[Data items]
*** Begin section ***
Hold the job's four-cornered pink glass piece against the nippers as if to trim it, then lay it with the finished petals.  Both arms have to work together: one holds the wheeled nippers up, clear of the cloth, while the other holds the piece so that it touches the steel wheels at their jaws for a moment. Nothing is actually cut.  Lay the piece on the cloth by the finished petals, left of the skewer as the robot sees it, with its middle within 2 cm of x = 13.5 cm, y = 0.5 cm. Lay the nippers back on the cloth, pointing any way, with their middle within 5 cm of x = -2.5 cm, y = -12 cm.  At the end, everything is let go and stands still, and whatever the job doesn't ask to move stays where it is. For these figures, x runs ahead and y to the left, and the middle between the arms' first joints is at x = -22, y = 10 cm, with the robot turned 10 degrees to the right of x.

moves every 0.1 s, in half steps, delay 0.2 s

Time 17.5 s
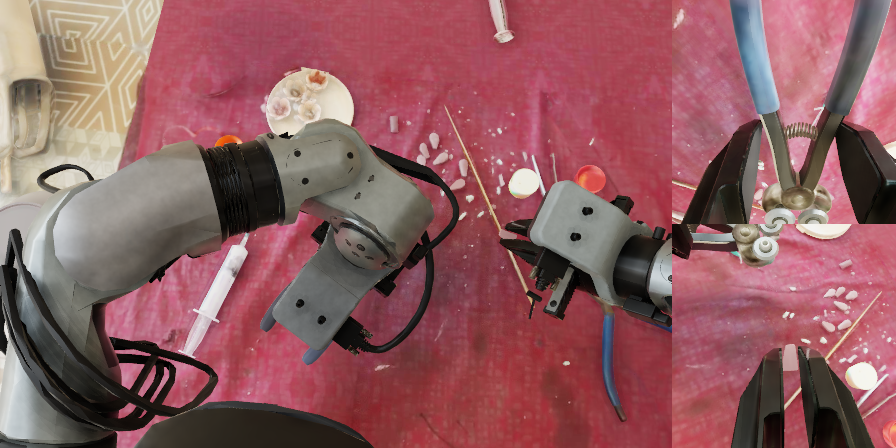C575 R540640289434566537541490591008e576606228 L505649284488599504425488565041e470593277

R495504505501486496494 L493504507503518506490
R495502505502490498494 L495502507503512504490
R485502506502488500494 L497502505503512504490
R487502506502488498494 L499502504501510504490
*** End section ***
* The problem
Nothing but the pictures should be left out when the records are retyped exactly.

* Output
Hold the job's four-cornered pink glass piece against the nippers as if to trim it, then lay it with the finished petals.  Both arms have to work together: one holds the wheeled nippers up, clear of the cloth, while the other holds the piece so that it touches the steel wheels at their jaws for a moment. Nothing is actually cut.  Lay the piece on the cloth by the finished petals, left of the skewer as the robot sees it, with its middle within 2 cm of x = 13.5 cm, y = 0.5 cm. Lay the nippers back on the cloth, pointing any way, with their middle within 5 cm of x = -2.5 cm, y = -12 cm.  At the end, everything is let go and stands still, and whatever the job doesn't ask to move stays where it is. For these figures, x runs ahead and y to the left, and the middle between the arms' first joints is at x = -22, y = 10 cm, with the robot turned 10 degrees to the right of x.

moves every 0.1 s, in half steps, delay 0.2 s

Time 17.5 s
C575 R540640289434566537541490591008e576606228 L505649284488599504425488565041e470593277

R495504505501486496494 L493504507503518506490
R495502505502490498494 L495502507503512504490
R485502506502488500494 L497502505503512504490
R487502506502488498494 L499502504501510504490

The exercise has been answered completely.